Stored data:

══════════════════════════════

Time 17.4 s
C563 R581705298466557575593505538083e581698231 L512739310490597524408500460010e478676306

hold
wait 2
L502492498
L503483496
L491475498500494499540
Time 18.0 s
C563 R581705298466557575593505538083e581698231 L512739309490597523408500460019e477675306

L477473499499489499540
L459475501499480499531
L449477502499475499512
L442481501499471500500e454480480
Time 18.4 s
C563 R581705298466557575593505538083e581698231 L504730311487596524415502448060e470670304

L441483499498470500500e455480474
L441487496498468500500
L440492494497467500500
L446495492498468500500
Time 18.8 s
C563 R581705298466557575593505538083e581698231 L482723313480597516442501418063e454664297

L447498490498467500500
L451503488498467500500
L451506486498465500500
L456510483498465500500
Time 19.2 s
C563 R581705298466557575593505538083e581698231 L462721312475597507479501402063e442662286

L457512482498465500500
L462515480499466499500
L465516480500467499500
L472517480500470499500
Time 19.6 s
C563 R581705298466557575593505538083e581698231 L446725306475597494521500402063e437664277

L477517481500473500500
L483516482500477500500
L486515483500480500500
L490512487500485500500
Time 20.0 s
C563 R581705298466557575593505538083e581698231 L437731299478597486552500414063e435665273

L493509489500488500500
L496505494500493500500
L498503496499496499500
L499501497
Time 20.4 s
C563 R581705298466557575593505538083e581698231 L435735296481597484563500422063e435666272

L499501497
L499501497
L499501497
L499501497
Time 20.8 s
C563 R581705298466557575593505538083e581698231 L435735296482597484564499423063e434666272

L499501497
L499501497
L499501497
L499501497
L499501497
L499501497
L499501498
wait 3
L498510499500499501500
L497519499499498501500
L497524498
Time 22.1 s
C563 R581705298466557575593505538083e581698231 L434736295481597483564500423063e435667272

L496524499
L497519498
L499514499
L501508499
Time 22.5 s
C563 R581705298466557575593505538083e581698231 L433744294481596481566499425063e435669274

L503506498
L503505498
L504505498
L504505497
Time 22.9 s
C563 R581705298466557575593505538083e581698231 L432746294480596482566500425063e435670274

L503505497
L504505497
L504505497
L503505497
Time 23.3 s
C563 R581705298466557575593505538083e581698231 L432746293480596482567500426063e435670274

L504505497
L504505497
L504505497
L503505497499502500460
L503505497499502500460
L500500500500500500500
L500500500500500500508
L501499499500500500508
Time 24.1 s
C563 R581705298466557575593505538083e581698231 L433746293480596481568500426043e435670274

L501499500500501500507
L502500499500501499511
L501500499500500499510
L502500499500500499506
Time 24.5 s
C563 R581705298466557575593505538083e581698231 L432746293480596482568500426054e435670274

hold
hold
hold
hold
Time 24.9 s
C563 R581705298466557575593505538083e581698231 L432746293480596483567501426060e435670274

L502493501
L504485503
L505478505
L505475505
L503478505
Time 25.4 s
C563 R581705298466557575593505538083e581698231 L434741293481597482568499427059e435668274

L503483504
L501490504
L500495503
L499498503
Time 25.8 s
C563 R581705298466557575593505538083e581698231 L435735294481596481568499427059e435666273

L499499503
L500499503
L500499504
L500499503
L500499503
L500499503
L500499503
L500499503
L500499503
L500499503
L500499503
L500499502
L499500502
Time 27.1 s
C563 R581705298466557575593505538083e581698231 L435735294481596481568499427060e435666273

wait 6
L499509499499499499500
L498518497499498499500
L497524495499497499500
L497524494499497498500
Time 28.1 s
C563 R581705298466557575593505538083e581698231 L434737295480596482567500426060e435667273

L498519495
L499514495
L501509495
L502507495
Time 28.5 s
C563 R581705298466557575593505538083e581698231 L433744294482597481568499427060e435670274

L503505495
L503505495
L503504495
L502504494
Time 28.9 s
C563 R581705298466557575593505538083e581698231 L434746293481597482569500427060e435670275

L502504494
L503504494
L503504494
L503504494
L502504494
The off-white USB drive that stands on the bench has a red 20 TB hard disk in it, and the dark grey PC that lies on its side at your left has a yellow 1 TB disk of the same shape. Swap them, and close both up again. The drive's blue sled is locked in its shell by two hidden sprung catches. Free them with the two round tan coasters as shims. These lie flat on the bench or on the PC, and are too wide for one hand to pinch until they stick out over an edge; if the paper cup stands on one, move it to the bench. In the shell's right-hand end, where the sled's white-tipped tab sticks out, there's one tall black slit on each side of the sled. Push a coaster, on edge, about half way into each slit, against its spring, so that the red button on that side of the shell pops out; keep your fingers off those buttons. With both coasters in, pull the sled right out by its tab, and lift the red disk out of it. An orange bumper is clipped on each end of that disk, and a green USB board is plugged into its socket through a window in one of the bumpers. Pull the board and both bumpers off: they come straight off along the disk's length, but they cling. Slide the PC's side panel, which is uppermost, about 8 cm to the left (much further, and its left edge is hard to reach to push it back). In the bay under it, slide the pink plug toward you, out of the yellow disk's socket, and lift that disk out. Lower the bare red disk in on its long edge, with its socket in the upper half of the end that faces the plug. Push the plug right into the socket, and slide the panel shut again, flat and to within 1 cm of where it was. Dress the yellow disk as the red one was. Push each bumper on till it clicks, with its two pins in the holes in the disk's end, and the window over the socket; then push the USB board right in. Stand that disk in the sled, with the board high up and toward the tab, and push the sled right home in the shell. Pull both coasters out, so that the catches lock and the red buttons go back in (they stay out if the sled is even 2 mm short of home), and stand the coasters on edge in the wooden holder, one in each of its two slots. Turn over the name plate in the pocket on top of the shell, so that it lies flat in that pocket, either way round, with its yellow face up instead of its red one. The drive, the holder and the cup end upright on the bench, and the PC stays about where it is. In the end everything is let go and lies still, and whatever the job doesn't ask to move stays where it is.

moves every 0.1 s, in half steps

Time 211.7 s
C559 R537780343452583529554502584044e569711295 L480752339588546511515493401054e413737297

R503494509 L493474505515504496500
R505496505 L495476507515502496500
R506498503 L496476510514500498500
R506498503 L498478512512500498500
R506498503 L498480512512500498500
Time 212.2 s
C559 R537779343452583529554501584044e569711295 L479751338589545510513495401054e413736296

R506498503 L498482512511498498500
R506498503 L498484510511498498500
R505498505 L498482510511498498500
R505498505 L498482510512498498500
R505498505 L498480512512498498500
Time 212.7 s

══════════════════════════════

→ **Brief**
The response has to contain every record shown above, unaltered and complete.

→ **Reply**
Time 17.4 s
C563 R581705298466557575593505538083e581698231 L512739310490597524408500460010e478676306

hold
wait 2
L502492498
L503483496
L491475498500494499540
Time 18.0 s
C563 R581705298466557575593505538083e581698231 L512739309490597523408500460019e477675306

L477473499499489499540
L459475501499480499531
L449477502499475499512
L442481501499471500500e454480480
Time 18.4 s
C563 R581705298466557575593505538083e581698231 L504730311487596524415502448060e470670304

L441483499498470500500e455480474
L441487496498468500500
L440492494497467500500
L446495492498468500500
Time 18.8 s
C563 R581705298466557575593505538083e581698231 L482723313480597516442501418063e454664297

L447498490498467500500
L451503488498467500500
L451506486498465500500
L456510483498465500500
Time 19.2 s
C563 R581705298466557575593505538083e581698231 L462721312475597507479501402063e442662286

L457512482498465500500
L462515480499466499500
L465516480500467499500
L472517480500470499500
Time 19.6 s
C563 R581705298466557575593505538083e581698231 L446725306475597494521500402063e437664277

L477517481500473500500
L483516482500477500500
L486515483500480500500
L490512487500485500500
Time 20.0 s
C563 R581705298466557575593505538083e581698231 L437731299478597486552500414063e435665273

L493509489500488500500
L496505494500493500500
L498503496499496499500
L499501497
Time 20.4 s
C563 R581705298466557575593505538083e581698231 L435735296481597484563500422063e435666272

L499501497
L499501497
L499501497
L499501497
Time 20.8 s
C563 R581705298466557575593505538083e581698231 L435735296482597484564499423063e434666272

L499501497
L499501497
L499501497
L499501497
L499501497
L499501497
L499501498
wait 3
L498510499500499501500
L497519499499498501500
L497524498
Time 22.1 s
C563 R581705298466557575593505538083e581698231 L434736295481597483564500423063e435667272

L496524499
L497519498
L499514499
L501508499
Time 22.5 s
C563 R581705298466557575593505538083e581698231 L433744294481596481566499425063e435669274

L503506498
L503505498
L504505498
L504505497
Time 22.9 s
C563 R581705298466557575593505538083e581698231 L432746294480596482566500425063e435670274

L503505497
L504505497
L504505497
L503505497
Time 23.3 s
C563 R581705298466557575593505538083e581698231 L432746293480596482567500426063e435670274

L504505497
L504505497
L504505497
L503505497499502500460
L503505497499502500460
L500500500500500500500
L500500500500500500508
L501499499500500500508
Time 24.1 s
C563 R581705298466557575593505538083e581698231 L433746293480596481568500426043e435670274

L501499500500501500507
L502500499500501499511
L501500499500500499510
L502500499500500499506
Time 24.5 s
C563 R581705298466557575593505538083e581698231 L432746293480596482568500426054e435670274

hold
hold
hold
hold
Time 24.9 s
C563 R581705298466557575593505538083e581698231 L432746293480596483567501426060e435670274

L502493501
L504485503
L505478505
L505475505
L503478505
Time 25.4 s
C563 R581705298466557575593505538083e581698231 L434741293481597482568499427059e435668274

L503483504
L501490504
L500495503
L499498503
Time 25.8 s
C563 R581705298466557575593505538083e581698231 L435735294481596481568499427059e435666273

L499499503
L500499503
L500499504
L500499503
L500499503
L500499503
L500499503
L500499503
L500499503
L500499503
L500499503
L500499502
L499500502
Time 27.1 s
C563 R581705298466557575593505538083e581698231 L435735294481596481568499427060e435666273

wait 6
L499509499499499499500
L498518497499498499500
L497524495499497499500
L497524494499497498500
Time 28.1 s
C563 R581705298466557575593505538083e581698231 L434737295480596482567500426060e435667273

L498519495
L499514495
L501509495
L502507495
Time 28.5 s
C563 R581705298466557575593505538083e581698231 L433744294482597481568499427060e435670274

L503505495
L503505495
L503504495
L502504494
Time 28.9 s
C563 R581705298466557575593505538083e581698231 L434746293481597482569500427060e435670275

L502504494
L503504494
L503504494
L503504494
L502504494
The off-white USB drive that stands on the bench has a red 20 TB hard disk in it, and the dark grey PC that lies on its side at your left has a yellow 1 TB disk of the same shape. Swap them, and close both up again. The drive's blue sled is locked in its shell by two hidden sprung catches. Free them with the two round tan coasters as shims. These lie flat on the bench or on the PC, and are too wide for one hand to pinch until they stick out over an edge; if the paper cup stands on one, move it to the bench. In the shell's right-hand end, where the sled's white-tipped tab sticks out, there's one tall black slit on each side of the sled. Push a coaster, on edge, about half way into each slit, against its spring, so that the red button on that side of the shell pops out; keep your fingers off those buttons. With both coasters in, pull the sled right out by its tab, and lift the red disk out of it. An orange bumper is clipped on each end of that disk, and a green USB board is plugged into its socket through a window in one of the bumpers. Pull the board and both bumpers off: they come straight off along the disk's length, but they cling. Slide the PC's side panel, which is uppermost, about 8 cm to the left (much further, and its left edge is hard to reach to push it back). In the bay under it, slide the pink plug toward you, out of the yellow disk's socket, and lift that disk out. Lower the bare red disk in on its long edge, with its socket in the upper half of the end that faces the plug. Push the plug right into the socket, and slide the panel shut again, flat and to within 1 cm of where it was. Dress the yellow disk as the red one was. Push each bumper on till it clicks, with its two pins in the holes in the disk's end, and the window over the socket; then push the USB board right in. Stand that disk in the sled, with the board high up and toward the tab, and push the sled right home in the shell. Pull both coasters out, so that the catches lock and the red buttons go back in (they stay out if the sled is even 2 mm short of home), and stand the coasters on edge in the wooden holder, one in each of its two slots. Turn over the name plate in the pocket on top of the shell, so that it lies flat in that pocket, either way round, with its yellow face up instead of its red one. The drive, the holder and the cup end upright on the bench, and the PC stays about where it is. In the end everything is let go and lies still, and whatever the job doesn't ask to move stays where it is.

moves every 0.1 s, in half steps

Time 211.7 s
C559 R537780343452583529554502584044e569711295 L480752339588546511515493401054e413737297

R503494509 L493474505515504496500
R505496505 L495476507515502496500
R506498503 L496476510514500498500
R506498503 L498478512512500498500
R506498503 L498480512512500498500
Time 212.2 s
C559 R537779343452583529554501584044e569711295 L479751338589545510513495401054e413736296

R506498503 L498482512511498498500
R506498503 L498484510511498498500
R505498505 L498482510511498498500
R505498505 L498482510512498498500
R505498505 L498480512512498498500
Time 212.7 s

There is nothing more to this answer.